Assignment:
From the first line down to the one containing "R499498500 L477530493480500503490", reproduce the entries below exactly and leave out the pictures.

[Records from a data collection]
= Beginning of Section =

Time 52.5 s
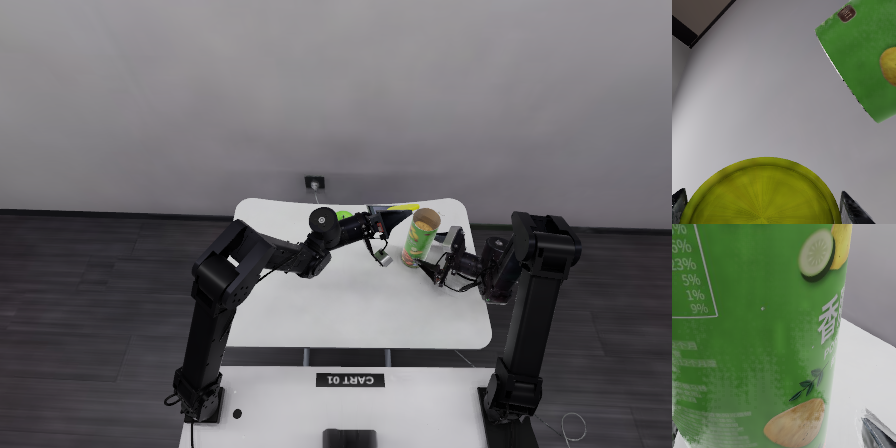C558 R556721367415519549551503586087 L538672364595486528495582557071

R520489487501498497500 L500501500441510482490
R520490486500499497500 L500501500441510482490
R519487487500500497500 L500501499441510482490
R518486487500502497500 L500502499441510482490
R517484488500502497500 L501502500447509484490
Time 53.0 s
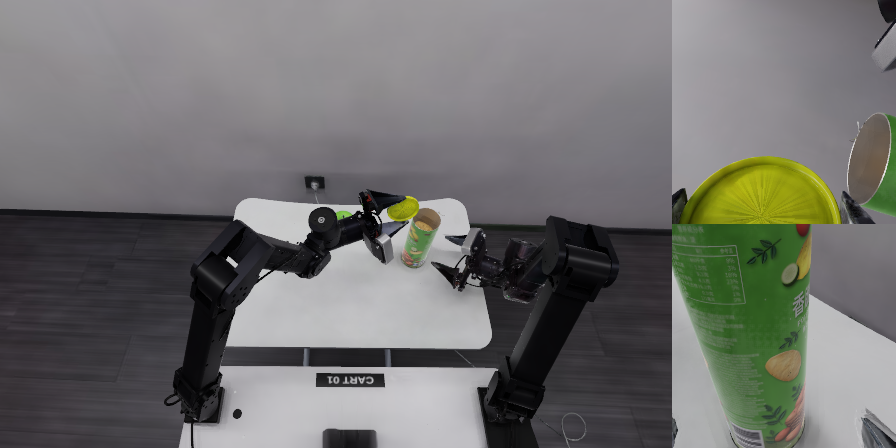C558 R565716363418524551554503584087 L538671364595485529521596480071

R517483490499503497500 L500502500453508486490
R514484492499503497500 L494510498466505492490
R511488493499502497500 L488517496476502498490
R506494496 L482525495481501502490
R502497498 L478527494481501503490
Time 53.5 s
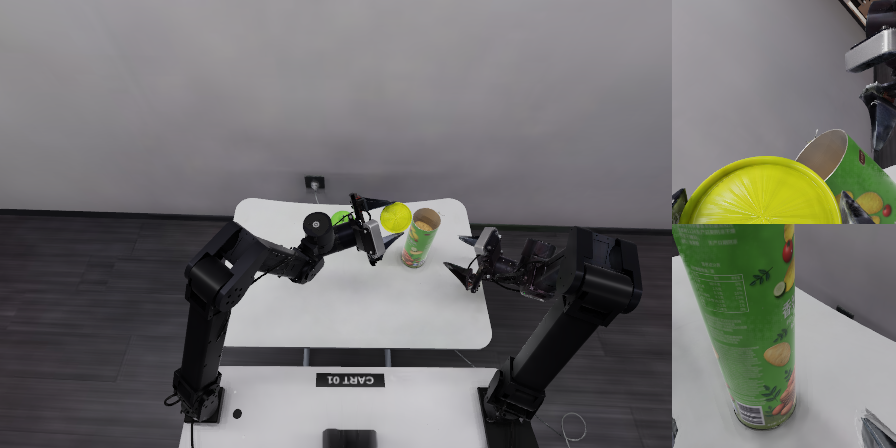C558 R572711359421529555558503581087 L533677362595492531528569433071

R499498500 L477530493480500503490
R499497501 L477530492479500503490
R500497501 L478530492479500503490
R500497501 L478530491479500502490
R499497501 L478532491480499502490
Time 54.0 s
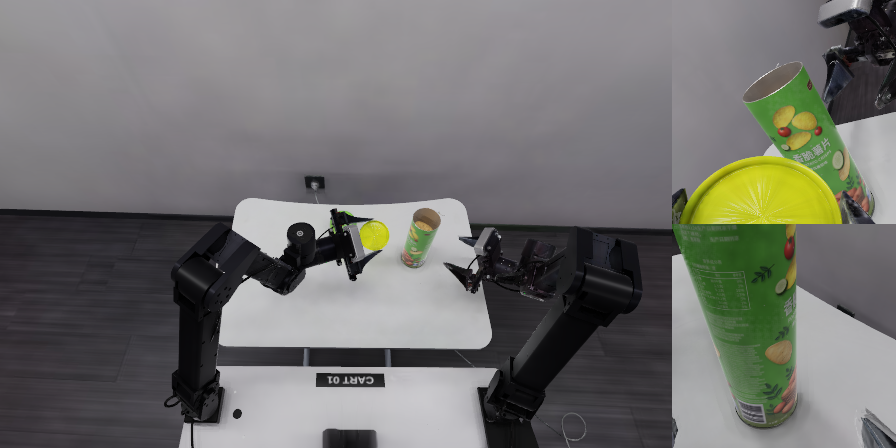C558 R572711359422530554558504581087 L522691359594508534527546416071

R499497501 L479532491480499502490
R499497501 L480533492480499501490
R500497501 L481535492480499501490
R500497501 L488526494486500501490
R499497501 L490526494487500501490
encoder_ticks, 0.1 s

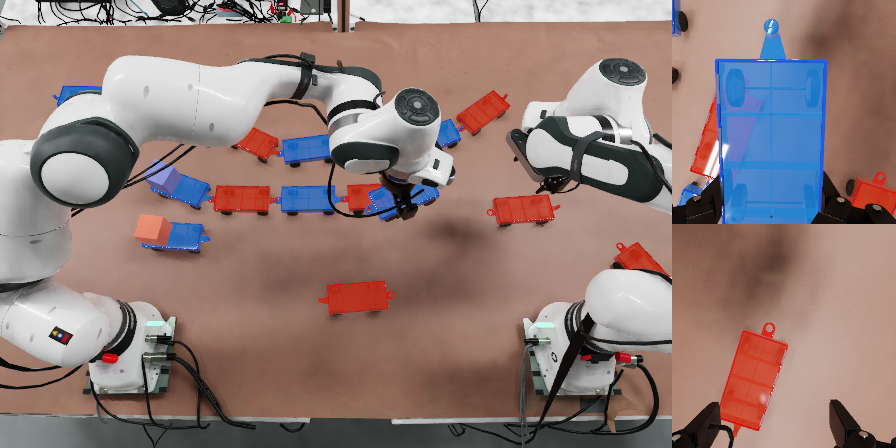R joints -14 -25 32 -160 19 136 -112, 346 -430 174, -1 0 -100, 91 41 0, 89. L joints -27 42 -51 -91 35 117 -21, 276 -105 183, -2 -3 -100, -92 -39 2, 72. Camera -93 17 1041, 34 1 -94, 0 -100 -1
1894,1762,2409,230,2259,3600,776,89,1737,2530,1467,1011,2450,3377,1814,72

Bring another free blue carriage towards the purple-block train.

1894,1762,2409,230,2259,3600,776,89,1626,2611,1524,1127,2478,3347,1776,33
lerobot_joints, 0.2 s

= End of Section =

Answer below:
Time 52.5 s
C558 R556721367415519549551503586087 L538672364595486528495582557071

R520489487501498497500 L500501500441510482490
R520490486500499497500 L500501500441510482490
R519487487500500497500 L500501499441510482490
R518486487500502497500 L500502499441510482490
R517484488500502497500 L501502500447509484490
Time 53.0 s
C558 R565716363418524551554503584087 L538671364595485529521596480071

R517483490499503497500 L500502500453508486490
R514484492499503497500 L494510498466505492490
R511488493499502497500 L488517496476502498490
R506494496 L482525495481501502490
R502497498 L478527494481501503490
Time 53.5 s
C558 R572711359421529555558503581087 L533677362595492531528569433071

R499498500 L477530493480500503490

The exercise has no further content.